Jumat, 05 Juni 2015

dibuang sayang: Mengenang Jlebret Art



oleh Dwi S. Wibowo
karya Nyoman Sukari
Sejak pertama kali diperkenalkan oleh jackson pollock pada pertengahan tahun1950-an di Amerika, gerakan seni abstrak ekspresionisme yang mulanya ditolak karena dianggap tidak memenuhi unsur-unsur seni rupa konservatif a la eropa, ternyata justru menjadi gelombang besar yang tidak bisa dibendung di seluruh dunia. Teknik yang diciptakan oleh pollock secara tidak sengaja ini, rupanya justru didukung oleh wacana psikoanalisa yang justru tengah berkembang di eropa.
Sebagaimana dalam psikoanalisa Freud, manusia dalam segala aktivitasnya selalu dipengaruhi oleh bawah sadarnya. Termasuk di dalam seni. Wacana ini sontak saja meruntuhkan kaidah seni eropa yang menjunjung tinggi akal dan logika dalam proses penciptaan seninya.
Abstrak ekpresionisme lahir sebagai peneguhan hakikat manusia dalam suatu proses penciptaan seni. Aliran ini mengakomodir suara-suara yang menganggap bahwa seni merupakan puncak ekspresi manusia, oleh karenanya seni bisa hadir dengan sangat natural tanpa rekayasa intelektual apapun. Dalam hal ini, estetika hadir sebagai representasi dari insting seniman.
Di Yogyakarta, gelombang ini sempat menghadirkan keresahan dalam dunia seni rupa, sehingga disikapi secara nyinyir dan sinis oleh sebagian pihak. Lukisan-lukisan abstrak ekpresionisme ini kemudian disebut dengan istilah Jlebret art, karena proses melukisnya yang hanya menciprat-cipratkan cat di permukaan kanvas. Seakan-akan orang yang tak mengerti seni pun sanggup membuatnya. Namun tanpa disangka, pandangan nyinyir tersebut runtuh seketika, lukisan-lukisan ini justru menemukan tempat di hati para kolektor seni.
Jlebret art sukses menjadi jembatan dari periode surrealisme Yogyakarta menuju ke periode lukisan-lukisan kontemporer yang menjamur di era 2000-an. Terbukti dengan terjadinya periode boom seni yang melahirkan nama-nama besar seperti Made Sukadana, Nyoman Sukari, dan Entang Wiharso.
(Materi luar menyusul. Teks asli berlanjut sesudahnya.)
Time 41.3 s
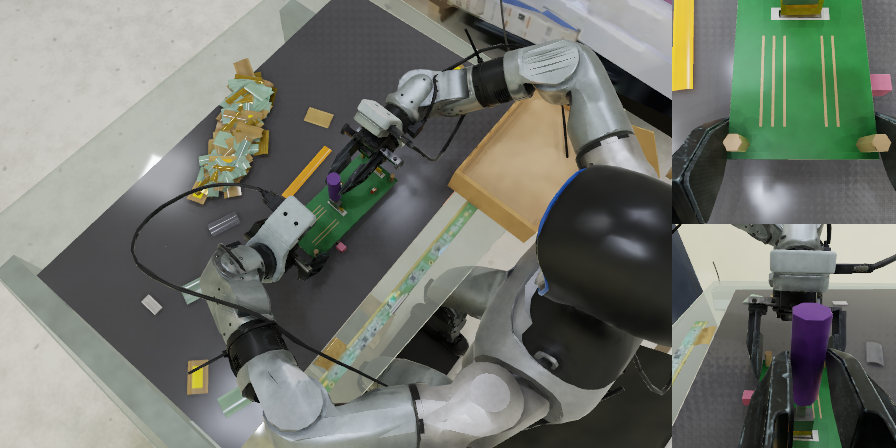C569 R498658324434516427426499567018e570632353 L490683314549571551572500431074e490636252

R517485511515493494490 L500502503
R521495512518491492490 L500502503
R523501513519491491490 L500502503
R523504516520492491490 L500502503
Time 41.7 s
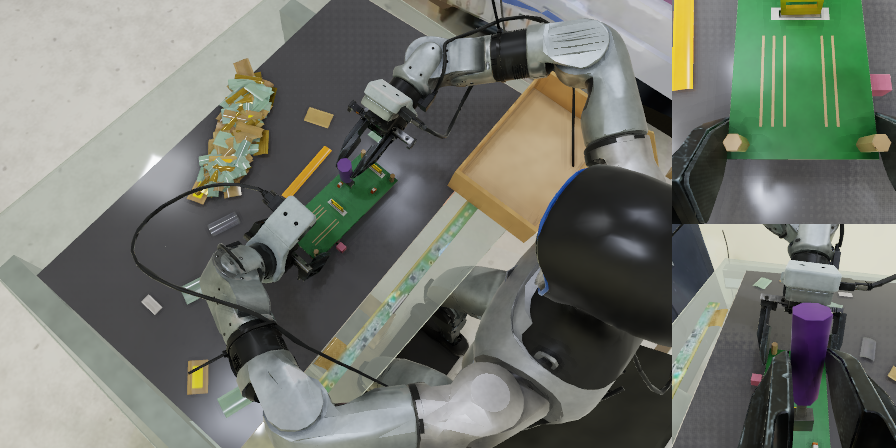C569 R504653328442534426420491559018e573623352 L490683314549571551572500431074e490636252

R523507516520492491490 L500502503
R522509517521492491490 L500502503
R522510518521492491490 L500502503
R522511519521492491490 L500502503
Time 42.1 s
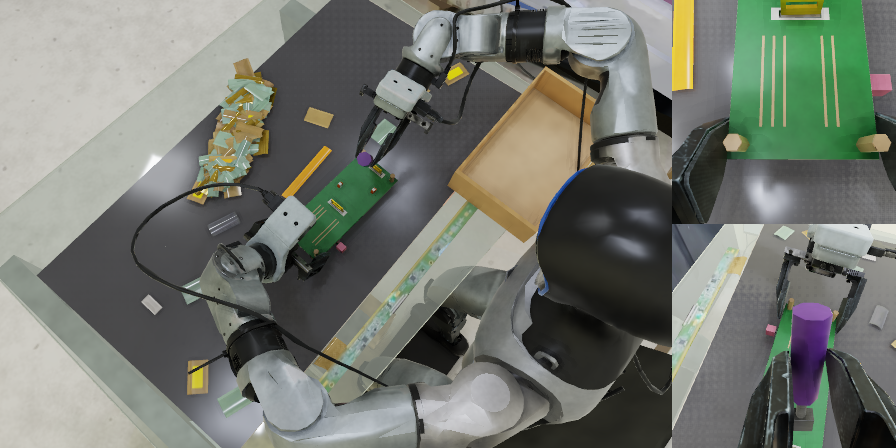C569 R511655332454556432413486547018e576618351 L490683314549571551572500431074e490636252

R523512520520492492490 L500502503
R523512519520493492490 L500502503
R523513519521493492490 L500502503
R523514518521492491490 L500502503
Mereka adalah nama-nama yang sempat mencecap manisnya madu Jlebret Art, lukisan mereka dihargai dengan nilai yang terbilang fantastis dan menjadi komoditas yang menarik minat para kolektor, sekaligus investor. 
karya Entang Wiharso
 Booming Jlebret art memang tidak sepenuhnya sebagai sebuah fenomena seni semata, melainkan juga merambah ke wilayah ekonomi. Indonesia yang pada masa itu dilanda krisis ekonomi yang melanda berbagai aspek, yang ditandai dengan merosotnya harga-harga saham ternyata justru membawa angin segar bagi dunia seni. Kalangan investor membutuhkan investasi yang cukup aman nilainya, dan seni, pada saat itu dianggap sebagai salah satu pilihan yang menjanjikan.
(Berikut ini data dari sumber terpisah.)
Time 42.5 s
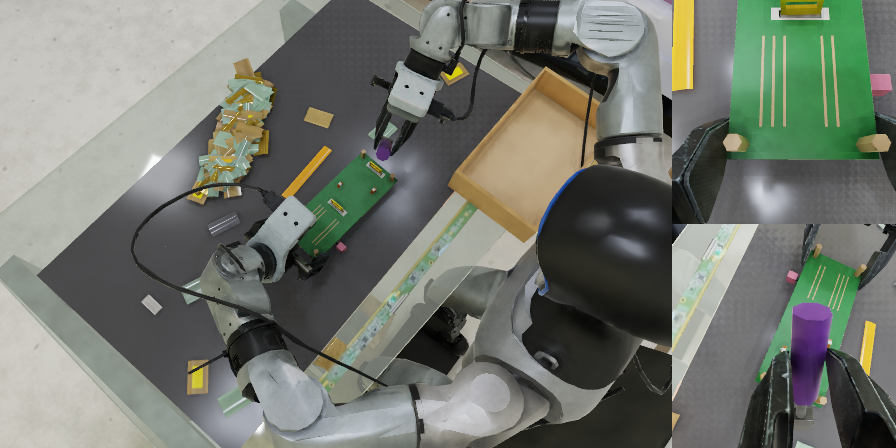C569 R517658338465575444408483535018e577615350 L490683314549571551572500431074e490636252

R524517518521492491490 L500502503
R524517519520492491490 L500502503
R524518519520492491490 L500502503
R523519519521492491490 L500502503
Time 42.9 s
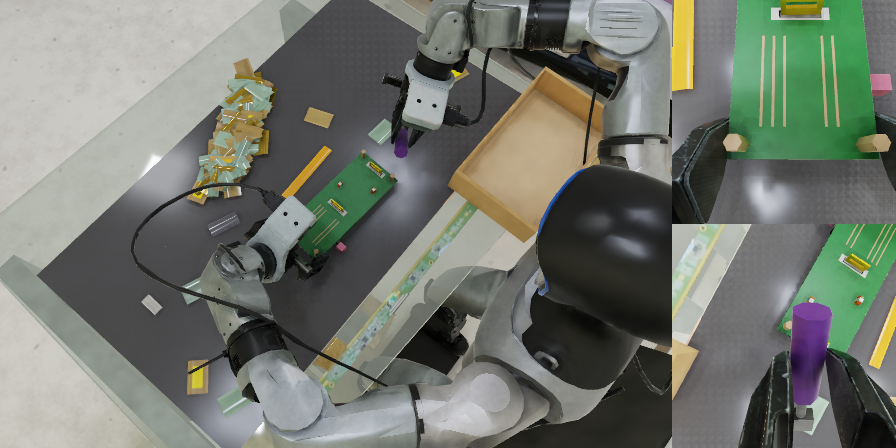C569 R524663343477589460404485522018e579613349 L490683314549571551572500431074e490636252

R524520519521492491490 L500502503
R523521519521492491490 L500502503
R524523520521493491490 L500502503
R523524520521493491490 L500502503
Para gallerist dan makelar seni bertebaran dimana-mana. Harga karya seni didongkrak naik melalui permainan isu. Fenomena inilah yang kemudian memunculkan wacana goreng-menggoreng karya seni. Adi Wicaksono, sebagai seorang kritikus muda pada masa itu memang sangat kritis terhadap fenomena mendongkrak harga karya seni tersebut. Seni dianggap sebagai komoditas semata sehingga kehilangan nilai-nilai adiluhungnya.
Padahal, di awal kelahirannya di Yogyakarta, aliran abstrak ekspresionis ini dianggap sebagai bentuk ekpresi jiwa, dan dikait-kaitkan dengan aspek spiritualitas para senimannya. Situasi ini sempat memanas, karena sebagian seniman merasa terlecehkan dengan adanya kritik tersebut. Namun pada akhirnya dapat redam dengan sendirinya, dan dunia seni bergulir dengan dinamikanya sendiri.
Sejak dipopulerkan oleh para perupa asal Bali di Yogyakarta pada kisaran tahun 90-an, hingga hari ini, para seniman tersebut masih begitu konsisten untuk menjadi penganut mahzab pollock. Meskipun sebagian dari mereka, mencoba mengembangkan gaya melukisnya ke arah lukisan-lukisan dekoratif yang lebih mengakomodir gagasan-gagasan kontemporer yang saat ini berkembang di dunia seni rupa Indonesia. Tanpa dipungkiri juga bahwa gaya tersebut juga mengakomodir selera para kolektor.